Some companies no longer feel the need to hide their desire to spy on their customers. For example, Comcast, Google TV, Microsoft and Verizon have applied for patents on designs for TVs and DVRs that can monitor what viewers do while using them. The plan is to track all movements, sounds, food and beverage choices, nationality, mood and other information to make ads more targeted and shows more relevant to the moment.
However, the conspiracy believers claim, "We know what it's really all about!" In today's world, it is virtually impossible to hide. All electronic devices transmit encrypted information, quite legally, in all directions. They also mark all their, i.e. your, activities with markers. Everything is equipped with special markers – even a sheet of paper from a printer, or a barrel in a weapon.
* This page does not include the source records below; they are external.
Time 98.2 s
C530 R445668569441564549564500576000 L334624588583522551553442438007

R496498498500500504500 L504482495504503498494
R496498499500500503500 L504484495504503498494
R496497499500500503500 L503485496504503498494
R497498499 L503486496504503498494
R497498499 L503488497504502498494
Chapter 4: The world is owned by specific individuals
The next day the training continued. Yuri Vasilyevich took Rutra around the entire center, telling and showing him where everyone was sitting and what was lying around. After a couple of hours, Rutra knew not only that only a very narrow circle of people suspected the existence of Center Zero, but also that there was only one way out of here to normal civilian (and not necessarily civilian) life.
– Through death," Yuri explained in his joking manner.
He also learned that even the government and presidential administration didn't know about the center. And that all this supreme power is just one of the subdivisions of Center Zero, and the top-level clearances have only a few. Yuri Vasilievich did not speak very favorably of them.
– What did you think? You think there's no control over the president? Even Stalin couldn't personally send troops wherever he thought they needed to go. It's all a myth about his unlimited power. Everything was decided by the "rate" and the "committee", and he was in the grip of an organization like ours. It seems to the average person that everything is decided by the power, which they talk about on TV every day. In fact, the real power is always hidden, it is not in public, but deep in the bunker.
This brought an interesting thought to Ruth's mind. He thought, "How do all these people get from here to the surface? Where to? There are so many of them. Through what checkpoint or gatehouse? The same way I do? Then how can it be hidden? I mean, you have to disguise it somehow. It's not a problem, though.
He asked Vasilievich about it. He replied in his manner that this was the most interesting thing, and smiled. Indeed, the "most interesting" thing about the Zero department was that they came out through the Institute for Strategic Analysis under the President of Russia. But Rutra learned about that later.
After a week, Ruthra estimated that not everyone went upstairs in the evening. The dungeon itself was like a large anthill of corridors and rooms, and everyone had access only to their own corridor. Very rarely did anyone within a corridor have access to a neighboring room. Passes were issued in a very interesting way: an invisible bar code was put on the nail of the thumb, which had to be applied to a special scanner at the entrance. Every day the barcode was changed. At the entrance, the hand was put to a special printer, which put a special number. On the way out you had to put your hand to the scanner. After reading the number, the scanner destroyed it.
Yuri Vasilyevich was willful. He told me that he had been on assignment abroad many times, under different names, where, as he put it, he "did a lot of interesting things". In the specialized circles, it was called "combat service".